インデックスとメトリックには多くの種類があります。これらの詳細については、MilvusインデックスタイプとMilvusメトリックタイプを参照してください。
コレクションの作成
スキーマとインデックスが定義されたので、これらのパラメータで "コレクション "を作成します。MilvusにとってのコレクションはリレーショナルDBにとってのテーブルのようなものです。
client.create_collection(
collection_name=collection_name,
schema=schema,
index_params=index_params,
)
コレクションを記述することで、コレクションが正常に作成されたことを確認できます。
collection_desc = client.describe_collection(
collection_name=collection_name
)
print(collection_desc)
その他の検討事項
インデックスの読み込み
Milvusでコレクションを作成する際、インデックスのロードを即座に行うか、いくつかのデータを一括インジェストした後まで延期するかを選択することができます。上記の例では、コレクション作成直後に取り込まれたデータに対してインデックスが自動的に構築されるため、通常、明示的に選択する必要はありません。これにより、取り込まれたデータをすぐに検索できるようになります。しかし、コレクション作成後に大量の一括挿入があり、ある時点までデータを検索する必要がない場合は、コレクション作成でindex_paramsを省略することでインデックス構築を延期し、すべてのデータを取り込んだ後に明示的にloadを呼び出すことでインデックスを構築できます。
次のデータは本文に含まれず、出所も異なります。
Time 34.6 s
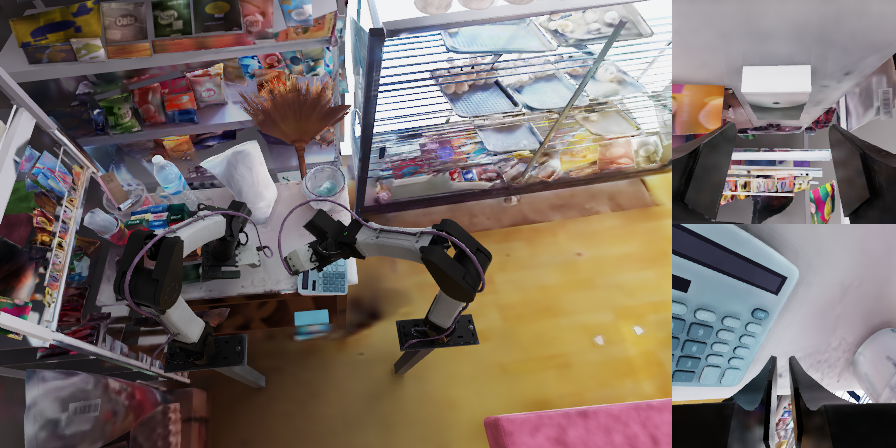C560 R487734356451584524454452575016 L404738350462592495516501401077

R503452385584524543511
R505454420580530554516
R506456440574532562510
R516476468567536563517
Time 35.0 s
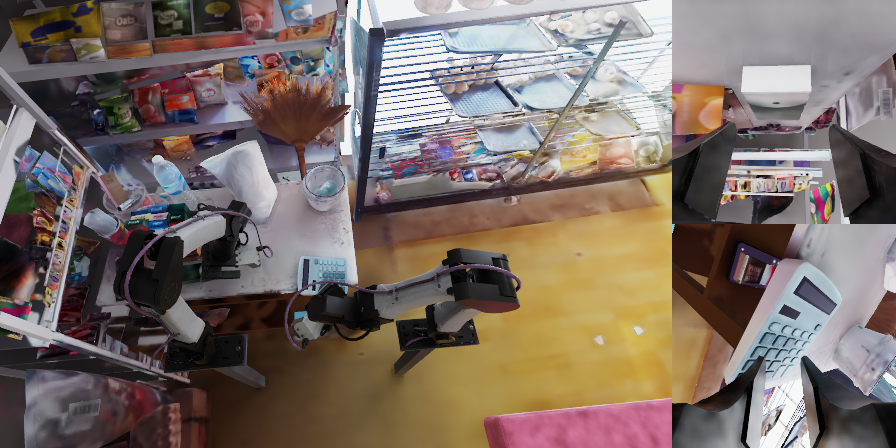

この方法は、大きなコレクションにインデックスを構築する場合に効率的ですが、load() を呼び出すまで検索はできません。
マルチテナントのデータモデルの定義方法
複数のテナントという概念は、1つのソフトウェア・アプリケーションやサービスが、それぞれ独立した環境を持つ複数のユーザーや組織にサービスを提供する必要がある場合によく使われる。これは、クラウドコンピューティング、SaaS(Software as a Service)アプリケーション、データベースシステムで頻繁に見られます。例えば、クラウドストレージサービスでは、マルチテナントを利用することで、同じインフラを共有しながら、異なる企業が別々にデータを保存・管理できるようにすることができる。このアプローチは、各テナントのデータ・セキュリティとプライバシーを確保しながら、リソースの利用と効率を最大化する。
テナントを区別する最も簡単な方法は、データとリソースを互いに分離することです。各テナントは特定のリソースに排他的にアクセスするか、他のテナントとリソースを共有してデータベース、コレクション、パーティションなどのMilvusエンティティを管理します。Milvusのマルチテナントを実装するには、これらのエンティティに沿った特定の方法があります。詳細はMilvusマルチテナンシーページをご参照ください。